退職金などの大きな金額の管理方法を慎重に考えることは大変重要なことです。特に、今回のケースのように貯蓄額が4000万円ほどある場合には、資産を守るためのリスク対策が欠かせません。本記事では、一つの銀行にまとめて預けておく際に生じるリスクをはじめ、お金の適切な管理方法や60代の貯蓄事情などを紹介します。 ▼定年退職時に、「1000万円」以上の貯蓄がある割合は日本でどれくらい?
同じ銀行に4000万円まとめて預けておくリスク
退職金を含む大きな金額を手にした場合には、管理方法を慎重に検討する必要があります。リスクを避けて資産を守るためには、分散預金や資産運用を考えることが大切です。ここでは、3つのリスクについて紹介します。 ■預金保険制度(ペイオフ)が適用されない 預金保険制度(ペイオフ)は、金融機関が破綻した場合に預金者を保護するための仕組みですが、預金額が全額保護されるわけではありません。預金額が1000万円を超える分に対しては、保証が適用されないため注意が必要です。
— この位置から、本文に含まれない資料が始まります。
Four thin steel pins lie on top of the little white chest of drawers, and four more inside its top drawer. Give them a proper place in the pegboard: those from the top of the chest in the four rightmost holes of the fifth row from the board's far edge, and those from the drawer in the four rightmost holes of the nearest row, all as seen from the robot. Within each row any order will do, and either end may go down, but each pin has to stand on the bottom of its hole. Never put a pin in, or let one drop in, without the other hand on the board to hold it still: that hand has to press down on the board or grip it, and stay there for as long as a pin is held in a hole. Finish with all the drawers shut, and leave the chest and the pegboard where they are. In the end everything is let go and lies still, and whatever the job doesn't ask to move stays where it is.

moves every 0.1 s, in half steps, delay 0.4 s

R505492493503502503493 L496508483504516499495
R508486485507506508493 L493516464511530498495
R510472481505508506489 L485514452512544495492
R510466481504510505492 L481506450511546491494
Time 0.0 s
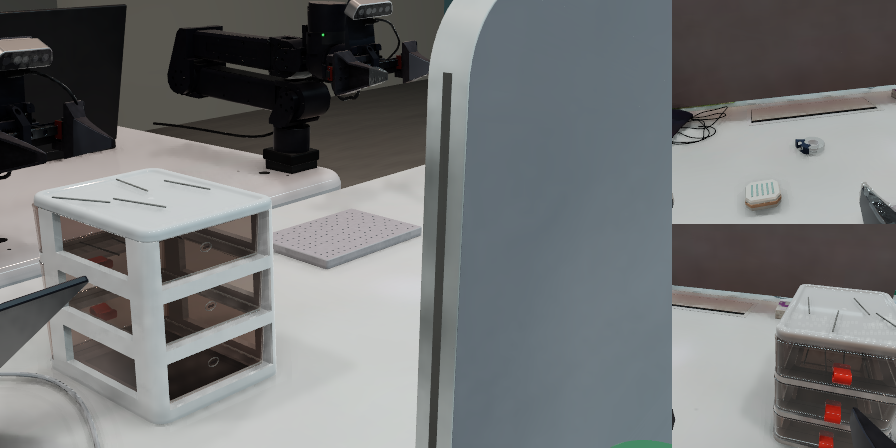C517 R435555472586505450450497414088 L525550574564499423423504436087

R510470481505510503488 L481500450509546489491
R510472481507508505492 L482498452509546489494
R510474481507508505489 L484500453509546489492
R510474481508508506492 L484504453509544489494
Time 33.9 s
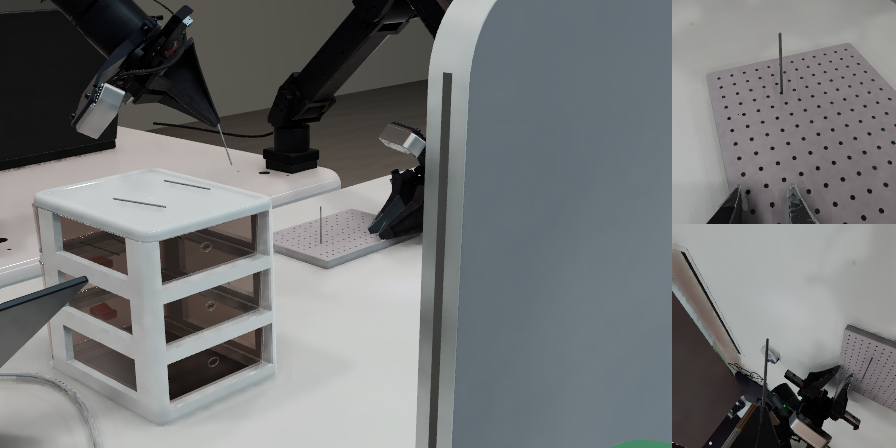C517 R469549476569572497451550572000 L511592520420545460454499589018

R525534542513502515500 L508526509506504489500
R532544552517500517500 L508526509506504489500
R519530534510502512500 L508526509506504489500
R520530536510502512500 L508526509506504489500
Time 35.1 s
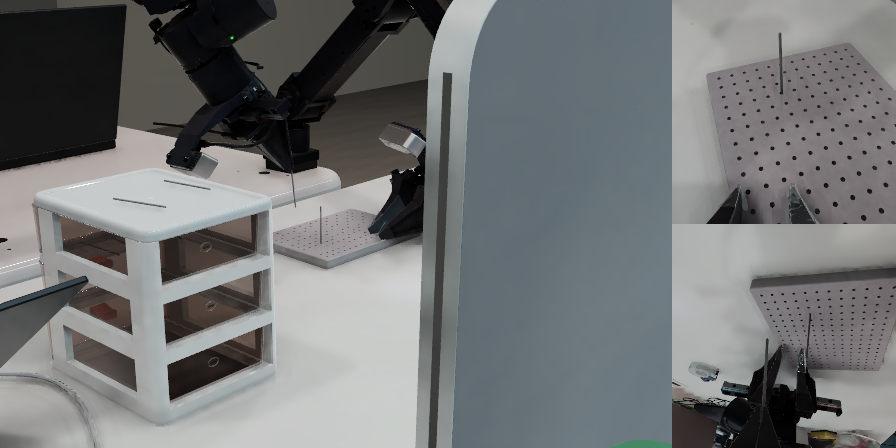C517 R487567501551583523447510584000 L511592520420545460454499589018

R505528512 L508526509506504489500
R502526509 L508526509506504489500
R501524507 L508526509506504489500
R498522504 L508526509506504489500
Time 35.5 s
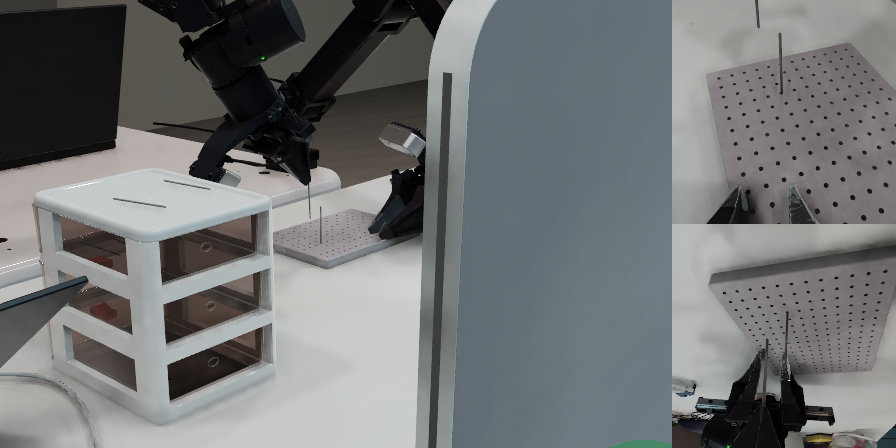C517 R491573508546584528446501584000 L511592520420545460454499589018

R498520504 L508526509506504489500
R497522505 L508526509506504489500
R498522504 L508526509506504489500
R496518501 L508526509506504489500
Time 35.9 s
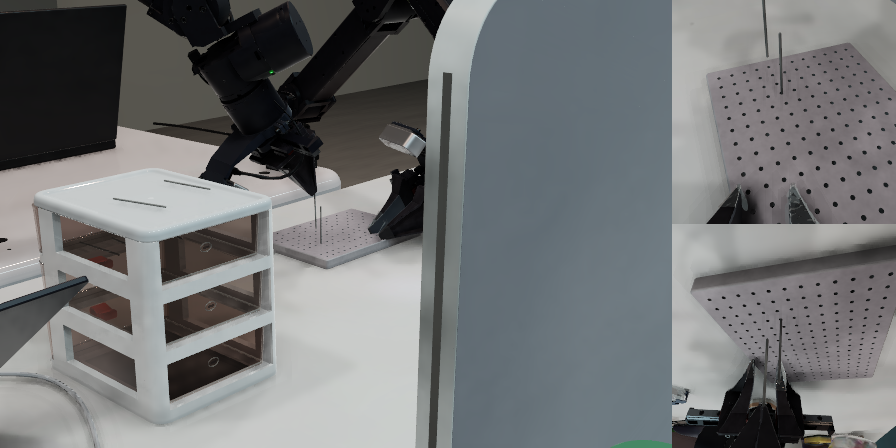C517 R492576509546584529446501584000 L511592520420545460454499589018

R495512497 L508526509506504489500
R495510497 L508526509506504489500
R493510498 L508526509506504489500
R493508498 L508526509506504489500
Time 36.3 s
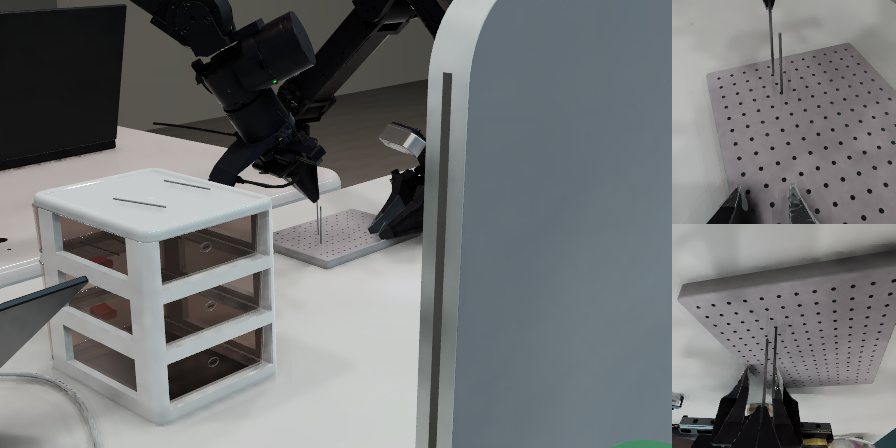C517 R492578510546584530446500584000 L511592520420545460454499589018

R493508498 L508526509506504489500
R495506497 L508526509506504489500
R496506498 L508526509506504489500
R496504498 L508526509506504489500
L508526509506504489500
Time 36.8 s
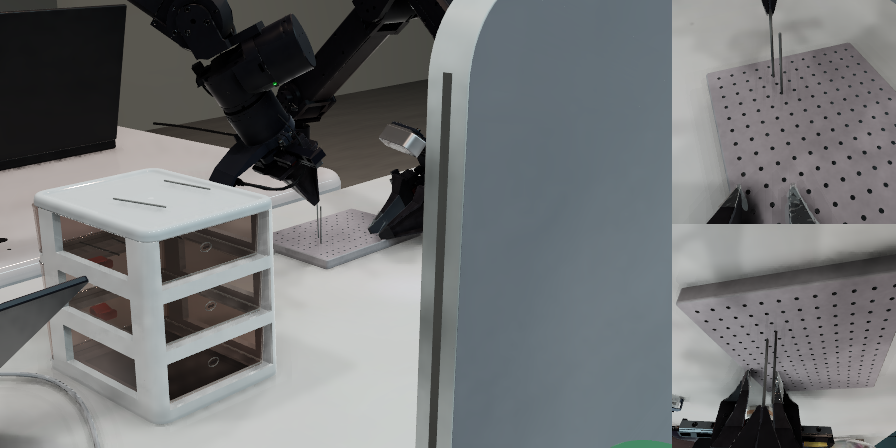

例えば、退職金を含む4000万円を預けていた銀行が破綻した場合、1000万円までは保障されるものの、残りの3000万円は返還されない可能性があります。そのため、複数の金融機関に分けて預けることがリスクヘッジとして有効です。 ■金利が低いためお金が増えない 近年は超低金利時代が続いています。仮に1000万円を金利0.3%の銀行に10年間定期預金として預けた場合、その利息は税引き後でわずか24万円程度にしかなりません。また、インフレ率によっては現金の実質価値が目減りすることになるでしょう。
貯蓄が1000万円を超えたら分散してリスクを減らそう
貯蓄額が1000万円を超えた場合、金融機関の破綻時に備えて資産を分散させることが大切です。特に、預金保険制度(ペイオフ)を意識した対策を行うことで、リスクを減らせます。 ただし、家族の名義を借りて開設した銀行口座に預けた自分の資産は他人名義のものとして扱われるため、ペイオフの対象外となることに注意が必要です。 なお、証券口座に資産を移す方法もあります。証券会社は顧客の資産を分別管理する義務があるため、仮に証券会社が破綻した場合でも、預けている資金は保護されます。そのため、証券口座への資産移行も一つの選択肢といえるでしょう。